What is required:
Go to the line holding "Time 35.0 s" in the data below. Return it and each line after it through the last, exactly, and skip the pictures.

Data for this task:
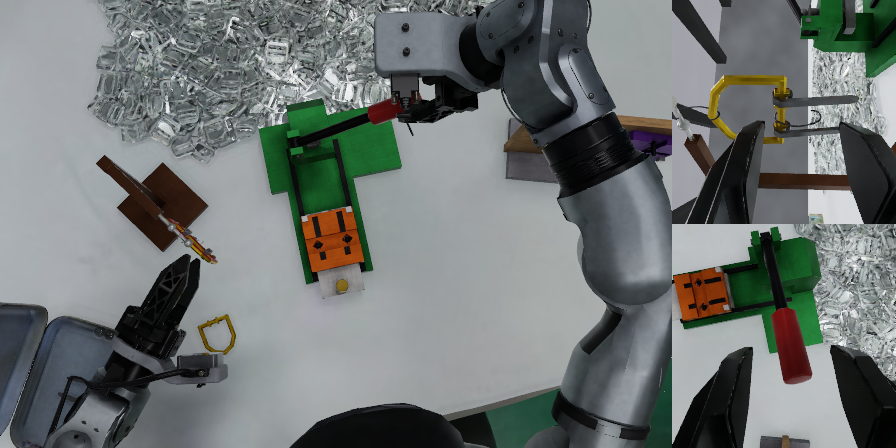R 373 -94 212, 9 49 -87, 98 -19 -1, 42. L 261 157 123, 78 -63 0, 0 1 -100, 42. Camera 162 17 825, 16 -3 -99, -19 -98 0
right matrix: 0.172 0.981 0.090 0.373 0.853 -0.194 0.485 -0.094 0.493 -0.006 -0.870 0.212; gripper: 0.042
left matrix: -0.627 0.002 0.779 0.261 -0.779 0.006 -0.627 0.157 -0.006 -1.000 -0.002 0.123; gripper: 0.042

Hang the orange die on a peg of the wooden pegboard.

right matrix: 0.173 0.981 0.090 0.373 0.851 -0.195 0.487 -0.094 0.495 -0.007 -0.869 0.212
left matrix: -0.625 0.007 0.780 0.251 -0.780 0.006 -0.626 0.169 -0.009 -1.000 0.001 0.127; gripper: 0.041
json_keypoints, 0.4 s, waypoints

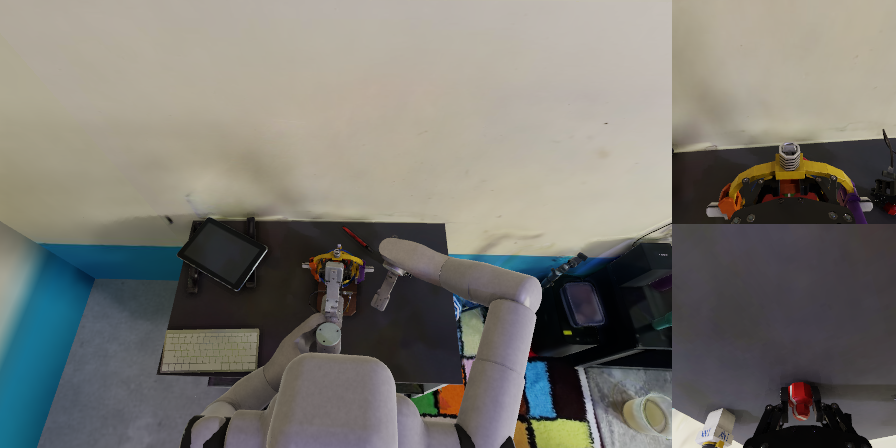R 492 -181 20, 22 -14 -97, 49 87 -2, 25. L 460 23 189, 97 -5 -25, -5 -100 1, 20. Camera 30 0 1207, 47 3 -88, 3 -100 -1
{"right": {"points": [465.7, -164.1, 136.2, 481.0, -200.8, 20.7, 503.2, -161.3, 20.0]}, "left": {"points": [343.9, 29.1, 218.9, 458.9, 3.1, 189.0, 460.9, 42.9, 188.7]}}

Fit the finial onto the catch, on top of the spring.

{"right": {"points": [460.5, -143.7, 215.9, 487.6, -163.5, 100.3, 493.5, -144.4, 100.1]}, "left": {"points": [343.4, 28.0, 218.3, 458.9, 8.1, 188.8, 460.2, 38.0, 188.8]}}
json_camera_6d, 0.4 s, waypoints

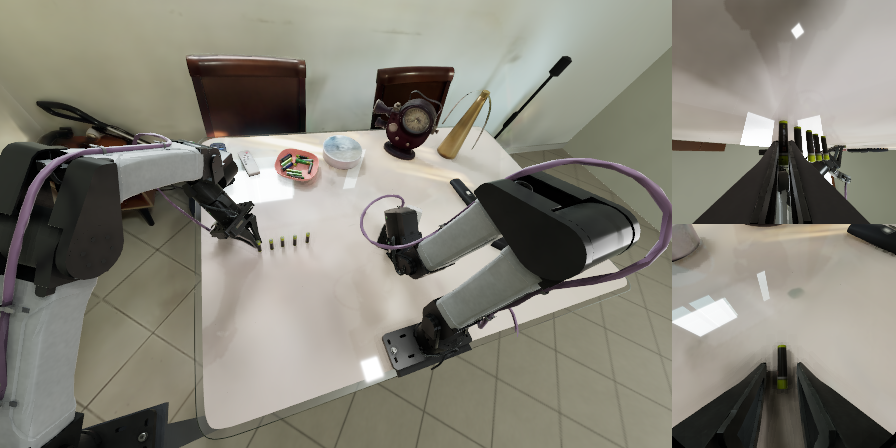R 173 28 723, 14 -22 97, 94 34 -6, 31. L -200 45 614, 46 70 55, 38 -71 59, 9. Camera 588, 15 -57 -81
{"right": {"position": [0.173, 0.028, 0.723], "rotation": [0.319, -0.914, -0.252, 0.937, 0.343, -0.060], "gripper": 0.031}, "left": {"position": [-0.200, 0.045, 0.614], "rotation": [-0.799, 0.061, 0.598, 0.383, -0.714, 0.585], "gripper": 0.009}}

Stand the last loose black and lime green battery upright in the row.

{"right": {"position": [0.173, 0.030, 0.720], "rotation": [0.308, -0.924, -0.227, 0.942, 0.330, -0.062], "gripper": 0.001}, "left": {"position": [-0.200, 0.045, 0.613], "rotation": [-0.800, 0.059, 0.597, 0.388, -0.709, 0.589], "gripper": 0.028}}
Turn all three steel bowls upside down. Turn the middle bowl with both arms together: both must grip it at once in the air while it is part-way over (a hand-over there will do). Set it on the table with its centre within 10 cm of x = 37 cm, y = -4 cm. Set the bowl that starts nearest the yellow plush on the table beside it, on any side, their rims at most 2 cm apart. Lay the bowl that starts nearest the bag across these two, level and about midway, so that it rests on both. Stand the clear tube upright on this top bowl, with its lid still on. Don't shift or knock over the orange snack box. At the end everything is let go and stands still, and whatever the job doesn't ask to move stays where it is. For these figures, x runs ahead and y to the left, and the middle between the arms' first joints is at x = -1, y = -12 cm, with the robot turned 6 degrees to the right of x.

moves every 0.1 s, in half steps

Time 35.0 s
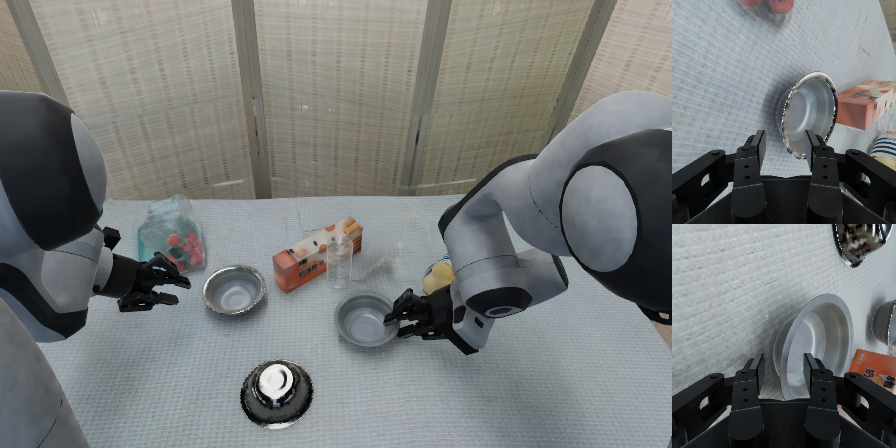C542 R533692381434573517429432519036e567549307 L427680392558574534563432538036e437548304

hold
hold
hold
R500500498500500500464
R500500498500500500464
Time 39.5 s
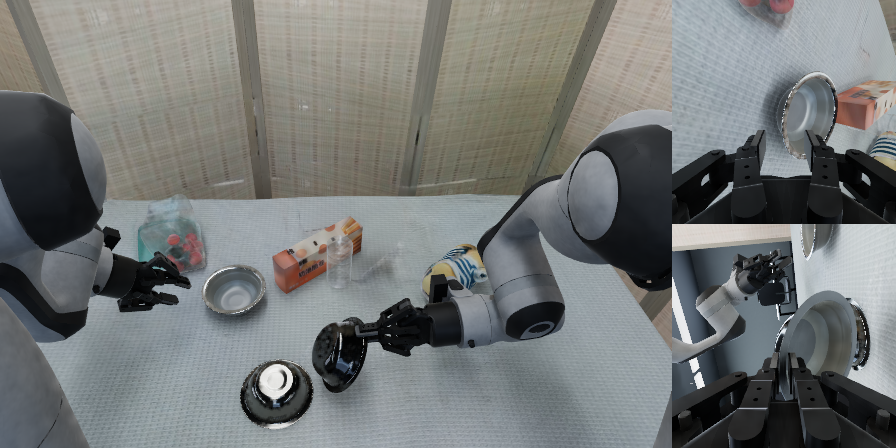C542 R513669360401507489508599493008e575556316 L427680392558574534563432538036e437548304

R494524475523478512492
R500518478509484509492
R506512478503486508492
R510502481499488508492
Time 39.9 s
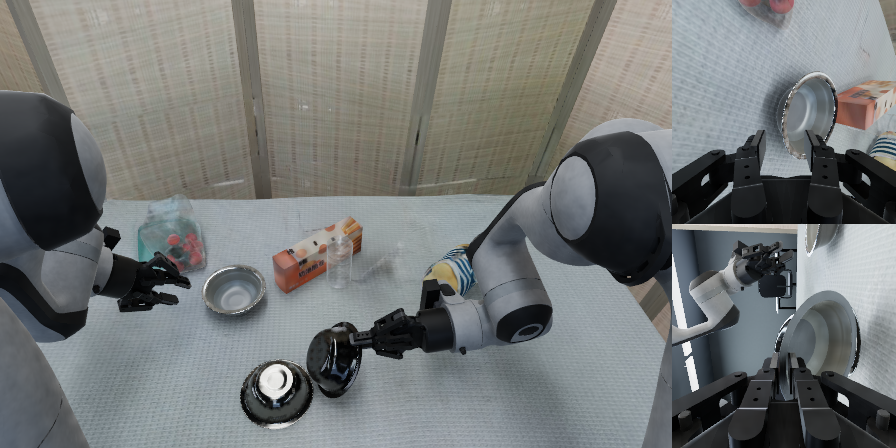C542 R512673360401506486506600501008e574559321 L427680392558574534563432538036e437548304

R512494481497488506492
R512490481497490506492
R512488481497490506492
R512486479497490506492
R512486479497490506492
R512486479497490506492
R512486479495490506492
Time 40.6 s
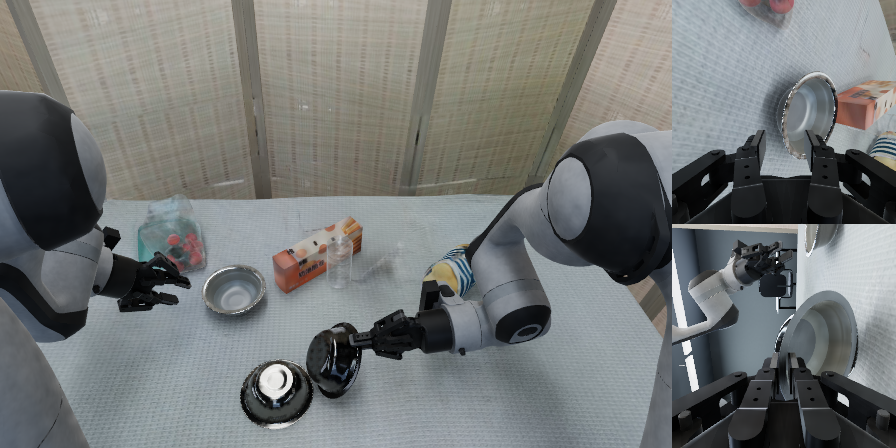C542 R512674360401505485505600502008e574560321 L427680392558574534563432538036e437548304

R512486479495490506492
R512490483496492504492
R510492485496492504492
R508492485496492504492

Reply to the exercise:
Time 35.0 s
C542 R533692381434573517429432519036e567549307 L427680392558574534563432538036e437548304

hold
hold
hold
R500500498500500500464
R500500498500500500464
Time 39.5 s
C542 R513669360401507489508599493008e575556316 L427680392558574534563432538036e437548304

R494524475523478512492
R500518478509484509492
R506512478503486508492
R510502481499488508492
Time 39.9 s
C542 R512673360401506486506600501008e574559321 L427680392558574534563432538036e437548304

R512494481497488506492
R512490481497490506492
R512488481497490506492
R512486479497490506492
R512486479497490506492
R512486479497490506492
R512486479495490506492
Time 40.6 s
C542 R512674360401505485505600502008e574560321 L427680392558574534563432538036e437548304

R512486479495490506492
R512490483496492504492
R510492485496492504492
R508492485496492504492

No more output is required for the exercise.